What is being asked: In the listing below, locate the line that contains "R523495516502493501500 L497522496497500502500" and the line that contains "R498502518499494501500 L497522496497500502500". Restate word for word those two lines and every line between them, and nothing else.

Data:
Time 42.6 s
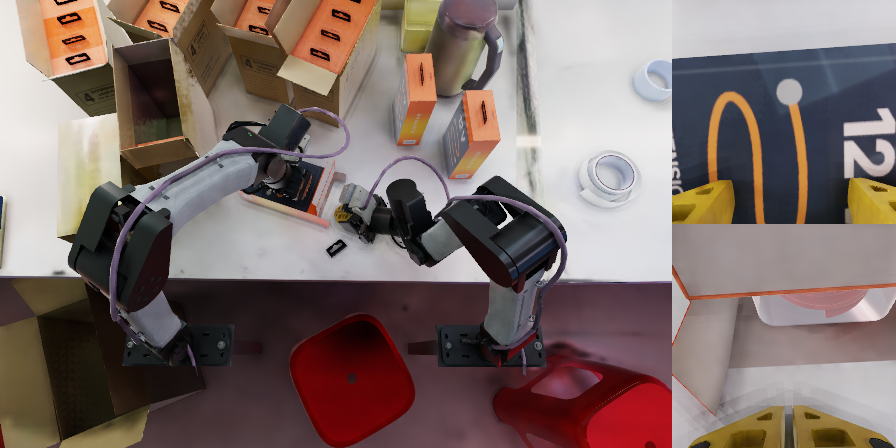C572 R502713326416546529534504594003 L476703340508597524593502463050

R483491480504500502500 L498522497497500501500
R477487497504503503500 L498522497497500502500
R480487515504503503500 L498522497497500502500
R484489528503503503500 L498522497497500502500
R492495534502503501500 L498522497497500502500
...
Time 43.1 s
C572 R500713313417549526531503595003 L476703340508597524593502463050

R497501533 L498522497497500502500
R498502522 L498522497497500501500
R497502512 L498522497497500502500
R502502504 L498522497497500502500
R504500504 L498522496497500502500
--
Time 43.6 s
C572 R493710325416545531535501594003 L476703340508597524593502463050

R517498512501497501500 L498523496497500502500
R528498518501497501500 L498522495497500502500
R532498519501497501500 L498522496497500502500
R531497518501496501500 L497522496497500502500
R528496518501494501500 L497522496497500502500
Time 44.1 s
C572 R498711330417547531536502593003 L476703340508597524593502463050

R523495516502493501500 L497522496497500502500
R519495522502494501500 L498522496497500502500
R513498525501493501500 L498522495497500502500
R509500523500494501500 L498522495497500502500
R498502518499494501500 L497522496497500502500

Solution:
R523495516502493501500 L497522496497500502500
R519495522502494501500 L498522496497500502500
R513498525501493501500 L498522495497500502500
R509500523500494501500 L498522495497500502500
R498502518499494501500 L497522496497500502500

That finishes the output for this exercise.